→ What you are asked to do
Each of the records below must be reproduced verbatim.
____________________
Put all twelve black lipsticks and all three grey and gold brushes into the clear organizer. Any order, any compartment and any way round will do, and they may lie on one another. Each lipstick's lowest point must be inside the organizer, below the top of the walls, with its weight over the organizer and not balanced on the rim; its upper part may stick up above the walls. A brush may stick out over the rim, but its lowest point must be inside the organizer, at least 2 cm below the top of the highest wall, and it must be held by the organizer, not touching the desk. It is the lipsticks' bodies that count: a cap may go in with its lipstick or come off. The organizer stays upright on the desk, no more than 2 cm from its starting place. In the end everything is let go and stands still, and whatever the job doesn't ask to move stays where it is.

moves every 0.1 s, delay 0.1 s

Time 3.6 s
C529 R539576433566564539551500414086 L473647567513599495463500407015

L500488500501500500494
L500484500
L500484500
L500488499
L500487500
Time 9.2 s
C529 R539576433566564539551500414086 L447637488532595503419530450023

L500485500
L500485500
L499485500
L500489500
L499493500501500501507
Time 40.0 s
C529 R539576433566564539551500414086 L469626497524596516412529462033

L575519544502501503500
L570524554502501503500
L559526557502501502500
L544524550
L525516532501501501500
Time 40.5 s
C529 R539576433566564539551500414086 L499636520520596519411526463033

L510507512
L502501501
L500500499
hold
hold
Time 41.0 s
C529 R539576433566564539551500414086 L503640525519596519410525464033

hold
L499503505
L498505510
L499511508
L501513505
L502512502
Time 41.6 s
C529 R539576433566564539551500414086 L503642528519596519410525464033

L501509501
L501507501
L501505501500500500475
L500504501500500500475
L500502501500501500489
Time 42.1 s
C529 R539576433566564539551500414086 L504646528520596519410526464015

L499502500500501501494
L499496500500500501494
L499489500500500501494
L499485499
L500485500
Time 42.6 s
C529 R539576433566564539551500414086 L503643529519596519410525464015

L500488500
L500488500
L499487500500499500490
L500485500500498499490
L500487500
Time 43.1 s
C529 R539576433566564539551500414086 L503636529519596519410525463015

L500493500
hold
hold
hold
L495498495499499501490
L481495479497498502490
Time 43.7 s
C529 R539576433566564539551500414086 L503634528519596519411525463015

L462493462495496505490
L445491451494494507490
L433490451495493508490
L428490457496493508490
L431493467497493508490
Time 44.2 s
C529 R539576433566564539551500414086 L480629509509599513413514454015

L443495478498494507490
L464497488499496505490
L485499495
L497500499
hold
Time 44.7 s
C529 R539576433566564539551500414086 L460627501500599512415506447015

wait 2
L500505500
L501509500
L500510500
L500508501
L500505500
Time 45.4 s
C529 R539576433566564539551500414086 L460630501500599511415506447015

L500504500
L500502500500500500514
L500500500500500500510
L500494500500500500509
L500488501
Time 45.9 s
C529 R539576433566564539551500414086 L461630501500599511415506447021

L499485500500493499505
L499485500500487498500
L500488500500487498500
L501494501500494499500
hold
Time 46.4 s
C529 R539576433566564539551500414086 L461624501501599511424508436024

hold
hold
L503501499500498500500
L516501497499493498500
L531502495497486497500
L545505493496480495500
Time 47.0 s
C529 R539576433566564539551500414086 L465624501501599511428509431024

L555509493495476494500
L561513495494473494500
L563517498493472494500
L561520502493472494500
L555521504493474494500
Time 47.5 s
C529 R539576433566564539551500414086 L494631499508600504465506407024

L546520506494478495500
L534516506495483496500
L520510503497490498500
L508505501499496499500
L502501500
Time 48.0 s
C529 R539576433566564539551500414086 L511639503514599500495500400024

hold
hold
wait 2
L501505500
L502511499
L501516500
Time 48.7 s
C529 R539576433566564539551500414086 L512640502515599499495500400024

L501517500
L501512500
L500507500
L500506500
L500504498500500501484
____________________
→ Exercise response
Put all twelve black lipsticks and all three grey and gold brushes into the clear organizer. Any order, any compartment and any way round will do, and they may lie on one another. Each lipstick's lowest point must be inside the organizer, below the top of the walls, with its weight over the organizer and not balanced on the rim; its upper part may stick up above the walls. A brush may stick out over the rim, but its lowest point must be inside the organizer, at least 2 cm below the top of the highest wall, and it must be held by the organizer, not touching the desk. It is the lipsticks' bodies that count: a cap may go in with its lipstick or come off. The organizer stays upright on the desk, no more than 2 cm from its starting place. In the end everything is let go and stands still, and whatever the job doesn't ask to move stays where it is.

moves every 0.1 s, delay 0.1 s

Time 3.6 s
C529 R539576433566564539551500414086 L473647567513599495463500407015

L500488500501500500494
L500484500
L500484500
L500488499
L500487500
Time 9.2 s
C529 R539576433566564539551500414086 L447637488532595503419530450023

L500485500
L500485500
L499485500
L500489500
L499493500501500501507
Time 40.0 s
C529 R539576433566564539551500414086 L469626497524596516412529462033

L575519544502501503500
L570524554502501503500
L559526557502501502500
L544524550
L525516532501501501500
Time 40.5 s
C529 R539576433566564539551500414086 L499636520520596519411526463033

L510507512
L502501501
L500500499
hold
hold
Time 41.0 s
C529 R539576433566564539551500414086 L503640525519596519410525464033

hold
L499503505
L498505510
L499511508
L501513505
L502512502
Time 41.6 s
C529 R539576433566564539551500414086 L503642528519596519410525464033

L501509501
L501507501
L501505501500500500475
L500504501500500500475
L500502501500501500489
Time 42.1 s
C529 R539576433566564539551500414086 L504646528520596519410526464015

L499502500500501501494
L499496500500500501494
L499489500500500501494
L499485499
L500485500
Time 42.6 s
C529 R539576433566564539551500414086 L503643529519596519410525464015

L500488500
L500488500
L499487500500499500490
L500485500500498499490
L500487500
Time 43.1 s
C529 R539576433566564539551500414086 L503636529519596519410525463015

L500493500
hold
hold
hold
L495498495499499501490
L481495479497498502490
Time 43.7 s
C529 R539576433566564539551500414086 L503634528519596519411525463015

L462493462495496505490
L445491451494494507490
L433490451495493508490
L428490457496493508490
L431493467497493508490
Time 44.2 s
C529 R539576433566564539551500414086 L480629509509599513413514454015

L443495478498494507490
L464497488499496505490
L485499495
L497500499
hold
Time 44.7 s
C529 R539576433566564539551500414086 L460627501500599512415506447015

wait 2
L500505500
L501509500
L500510500
L500508501
L500505500
Time 45.4 s
C529 R539576433566564539551500414086 L460630501500599511415506447015

L500504500
L500502500500500500514
L500500500500500500510
L500494500500500500509
L500488501
Time 45.9 s
C529 R539576433566564539551500414086 L461630501500599511415506447021

L499485500500493499505
L499485500500487498500
L500488500500487498500
L501494501500494499500
hold
Time 46.4 s
C529 R539576433566564539551500414086 L461624501501599511424508436024

hold
hold
L503501499500498500500
L516501497499493498500
L531502495497486497500
L545505493496480495500
Time 47.0 s
C529 R539576433566564539551500414086 L465624501501599511428509431024

L555509493495476494500
L561513495494473494500
L563517498493472494500
L561520502493472494500
L555521504493474494500
Time 47.5 s
C529 R539576433566564539551500414086 L494631499508600504465506407024

L546520506494478495500
L534516506495483496500
L520510503497490498500
L508505501499496499500
L502501500
Time 48.0 s
C529 R539576433566564539551500414086 L511639503514599500495500400024

hold
hold
wait 2
L501505500
L502511499
L501516500
Time 48.7 s
C529 R539576433566564539551500414086 L512640502515599499495500400024

L501517500
L501512500
L500507500
L500506500
L500504498500500501484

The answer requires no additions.